Northwestern Small Blocks: The History and Rationale Behind an Urban Model

The scale of Portland’s and Vancouver’s small blocks sets patterns that solve multiple development problems and can be a contemporary model for developing urbane, walkable, and sustainable communities.

More than 170 years ago, town-site developers formulated development patterns for Portland, Oregon, and Vancouver, Washington, based on sound development considerations that led to modern, sustainable cities. Though much admired by contemporary city planners and developers, these patterns have rarely spread beyond the U.S. Northwest. Today’s community developers, who develop many projects on a scale greater than the 640 acres per square mile (100 ha per sq km) on which Vancouver and Portland were based, can benefit from understanding the history and functional advantages of the northwestern cities’ 200-by-200-foot (61 by 61 m) block patterns.

How It Began

The Northwestern small block patterns followed the U.S. Land Ordinances of 1785, 1787, and 1789 that established a standard public land survey system for new territories and states under which all land was to be divided into six-square-mile townships, each of which was to be subdivided into 36 one-square-mile (2.6 sq km) subsections. (© Macht & Company)

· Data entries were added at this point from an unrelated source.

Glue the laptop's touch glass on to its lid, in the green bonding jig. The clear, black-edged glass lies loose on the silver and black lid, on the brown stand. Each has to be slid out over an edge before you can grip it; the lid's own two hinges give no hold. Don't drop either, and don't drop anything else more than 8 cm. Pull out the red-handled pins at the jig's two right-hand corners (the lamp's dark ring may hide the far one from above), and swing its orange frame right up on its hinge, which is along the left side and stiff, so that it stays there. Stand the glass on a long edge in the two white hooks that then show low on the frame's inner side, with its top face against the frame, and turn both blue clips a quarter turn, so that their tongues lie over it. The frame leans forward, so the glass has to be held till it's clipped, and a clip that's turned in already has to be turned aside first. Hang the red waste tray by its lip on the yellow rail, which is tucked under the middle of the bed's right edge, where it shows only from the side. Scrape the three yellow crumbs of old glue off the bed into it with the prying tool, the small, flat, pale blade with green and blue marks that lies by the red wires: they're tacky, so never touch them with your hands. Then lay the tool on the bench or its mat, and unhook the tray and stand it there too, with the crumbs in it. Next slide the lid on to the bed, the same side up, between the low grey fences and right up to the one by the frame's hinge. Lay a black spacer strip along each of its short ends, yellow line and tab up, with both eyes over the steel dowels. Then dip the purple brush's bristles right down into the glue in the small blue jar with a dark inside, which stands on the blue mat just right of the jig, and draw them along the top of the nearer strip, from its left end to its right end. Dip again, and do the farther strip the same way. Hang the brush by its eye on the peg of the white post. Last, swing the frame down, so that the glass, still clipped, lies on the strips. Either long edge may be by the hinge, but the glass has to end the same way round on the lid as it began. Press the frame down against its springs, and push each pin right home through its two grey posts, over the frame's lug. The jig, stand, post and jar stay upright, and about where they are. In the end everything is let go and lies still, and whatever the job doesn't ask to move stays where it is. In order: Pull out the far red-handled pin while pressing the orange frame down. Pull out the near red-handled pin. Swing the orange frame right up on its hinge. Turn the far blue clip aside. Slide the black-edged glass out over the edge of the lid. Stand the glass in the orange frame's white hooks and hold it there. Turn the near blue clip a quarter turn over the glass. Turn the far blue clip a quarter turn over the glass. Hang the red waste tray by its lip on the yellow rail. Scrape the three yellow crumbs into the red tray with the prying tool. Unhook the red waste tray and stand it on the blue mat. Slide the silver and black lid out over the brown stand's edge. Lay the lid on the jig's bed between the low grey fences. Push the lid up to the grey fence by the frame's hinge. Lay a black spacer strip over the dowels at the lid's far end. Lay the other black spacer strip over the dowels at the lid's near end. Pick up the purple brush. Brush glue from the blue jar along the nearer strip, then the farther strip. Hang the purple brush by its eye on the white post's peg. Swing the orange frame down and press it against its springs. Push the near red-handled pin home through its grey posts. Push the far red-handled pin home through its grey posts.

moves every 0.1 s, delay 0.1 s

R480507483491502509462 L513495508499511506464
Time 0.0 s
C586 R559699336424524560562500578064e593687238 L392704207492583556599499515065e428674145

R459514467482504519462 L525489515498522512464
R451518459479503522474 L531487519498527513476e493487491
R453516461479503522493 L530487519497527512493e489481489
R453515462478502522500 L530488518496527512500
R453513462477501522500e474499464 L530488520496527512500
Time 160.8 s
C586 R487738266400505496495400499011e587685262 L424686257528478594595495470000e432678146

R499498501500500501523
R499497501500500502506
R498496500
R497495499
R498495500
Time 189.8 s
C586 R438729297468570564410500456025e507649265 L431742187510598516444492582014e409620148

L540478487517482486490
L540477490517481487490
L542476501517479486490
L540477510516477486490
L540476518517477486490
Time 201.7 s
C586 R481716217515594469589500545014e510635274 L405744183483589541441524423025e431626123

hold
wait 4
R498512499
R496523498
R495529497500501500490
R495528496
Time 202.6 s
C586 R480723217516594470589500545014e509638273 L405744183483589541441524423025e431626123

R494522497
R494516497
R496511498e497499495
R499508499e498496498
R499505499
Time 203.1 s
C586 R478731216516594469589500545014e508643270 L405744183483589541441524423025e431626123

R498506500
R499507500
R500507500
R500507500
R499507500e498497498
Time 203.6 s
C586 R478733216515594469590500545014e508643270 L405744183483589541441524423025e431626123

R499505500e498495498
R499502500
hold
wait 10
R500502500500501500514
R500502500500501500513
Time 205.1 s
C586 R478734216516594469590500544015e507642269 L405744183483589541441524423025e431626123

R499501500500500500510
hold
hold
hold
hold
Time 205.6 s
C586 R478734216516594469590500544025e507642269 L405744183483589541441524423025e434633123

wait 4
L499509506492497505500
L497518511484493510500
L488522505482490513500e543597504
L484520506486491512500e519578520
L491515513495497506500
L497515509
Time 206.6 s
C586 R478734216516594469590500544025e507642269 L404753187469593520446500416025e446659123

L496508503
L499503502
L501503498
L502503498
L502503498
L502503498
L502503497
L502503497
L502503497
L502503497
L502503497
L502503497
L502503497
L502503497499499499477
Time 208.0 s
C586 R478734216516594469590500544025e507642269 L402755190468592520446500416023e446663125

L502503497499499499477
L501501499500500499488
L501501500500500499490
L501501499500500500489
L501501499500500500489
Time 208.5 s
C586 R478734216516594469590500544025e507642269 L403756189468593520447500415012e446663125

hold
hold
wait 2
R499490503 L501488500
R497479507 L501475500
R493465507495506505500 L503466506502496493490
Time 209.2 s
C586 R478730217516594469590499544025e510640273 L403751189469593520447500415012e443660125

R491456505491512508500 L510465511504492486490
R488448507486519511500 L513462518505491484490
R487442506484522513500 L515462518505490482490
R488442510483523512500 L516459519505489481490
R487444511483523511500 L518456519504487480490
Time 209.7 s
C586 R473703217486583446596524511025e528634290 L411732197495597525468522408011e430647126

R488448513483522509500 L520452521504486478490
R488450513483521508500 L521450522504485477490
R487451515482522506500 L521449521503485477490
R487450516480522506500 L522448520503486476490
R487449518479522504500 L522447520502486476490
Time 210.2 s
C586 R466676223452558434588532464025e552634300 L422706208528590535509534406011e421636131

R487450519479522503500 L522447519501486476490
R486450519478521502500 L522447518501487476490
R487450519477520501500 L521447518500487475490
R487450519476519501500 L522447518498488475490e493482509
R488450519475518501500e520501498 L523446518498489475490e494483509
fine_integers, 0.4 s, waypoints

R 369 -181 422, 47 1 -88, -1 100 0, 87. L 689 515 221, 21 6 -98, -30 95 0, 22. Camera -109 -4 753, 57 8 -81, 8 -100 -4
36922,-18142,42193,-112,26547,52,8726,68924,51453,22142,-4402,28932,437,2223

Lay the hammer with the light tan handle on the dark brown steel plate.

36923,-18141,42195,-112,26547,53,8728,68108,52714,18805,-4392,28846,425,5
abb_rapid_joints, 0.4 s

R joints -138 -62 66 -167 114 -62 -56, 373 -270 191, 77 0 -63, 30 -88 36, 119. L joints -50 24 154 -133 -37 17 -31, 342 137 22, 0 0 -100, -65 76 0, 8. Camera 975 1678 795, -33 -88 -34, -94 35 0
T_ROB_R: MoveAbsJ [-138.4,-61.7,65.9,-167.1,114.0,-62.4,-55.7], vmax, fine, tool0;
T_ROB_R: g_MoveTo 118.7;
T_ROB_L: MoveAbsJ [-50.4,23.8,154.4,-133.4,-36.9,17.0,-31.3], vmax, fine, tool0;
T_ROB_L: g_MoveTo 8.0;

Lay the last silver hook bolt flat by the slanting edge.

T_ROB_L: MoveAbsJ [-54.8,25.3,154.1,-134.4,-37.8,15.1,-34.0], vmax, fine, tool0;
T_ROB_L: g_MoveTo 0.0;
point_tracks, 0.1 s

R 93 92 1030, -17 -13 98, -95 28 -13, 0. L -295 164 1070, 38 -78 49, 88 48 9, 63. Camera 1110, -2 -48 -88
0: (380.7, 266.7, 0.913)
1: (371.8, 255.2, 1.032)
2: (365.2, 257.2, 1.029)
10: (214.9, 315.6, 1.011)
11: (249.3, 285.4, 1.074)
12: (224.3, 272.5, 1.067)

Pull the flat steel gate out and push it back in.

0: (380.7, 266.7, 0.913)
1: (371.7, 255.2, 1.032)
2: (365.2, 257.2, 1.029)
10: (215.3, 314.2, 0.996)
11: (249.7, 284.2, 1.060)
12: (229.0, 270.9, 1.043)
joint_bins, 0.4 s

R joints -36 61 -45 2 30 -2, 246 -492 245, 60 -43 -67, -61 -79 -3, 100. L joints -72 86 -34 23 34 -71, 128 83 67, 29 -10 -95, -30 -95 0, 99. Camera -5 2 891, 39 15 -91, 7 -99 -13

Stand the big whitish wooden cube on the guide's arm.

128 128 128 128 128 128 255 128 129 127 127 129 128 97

The Northwestern small block patterns followed the U.S. Land Ordinances of 1785, 1787, and 1789 that established a standard public land survey system for new territories and states under which all land was to be divided into six-square-mile (15.5 sq km) townships, each of which was to be subdivided into 36 one-square-mile (2.6 sq km) subsections. (© Macht & Company)

A series of pioneers platted northwestern cities with the small-block patterns that defined their human-scaled development. Canadian John McLoughlin developed Fort Vancouver for the British in 1825 along the Columbia River in territory that later became the state of Washington. It was the major trading post and administrative center in the U.S. Northwest for the British Hudson’s Bay Company, which dominated the territory for more than two decades. In 1829, at Willamette Falls, whose waters could be harnessed to power new lumber and wheat mills, McLoughlin founded a new town, Oregon City, in territory that would become the state of Oregon 30 years later. He hired a surveyor to plat Oregon City with small blocks measuring 200 by 275 feet (61 by 84 m). Oregon City became the central U.S. registry for all western city plats.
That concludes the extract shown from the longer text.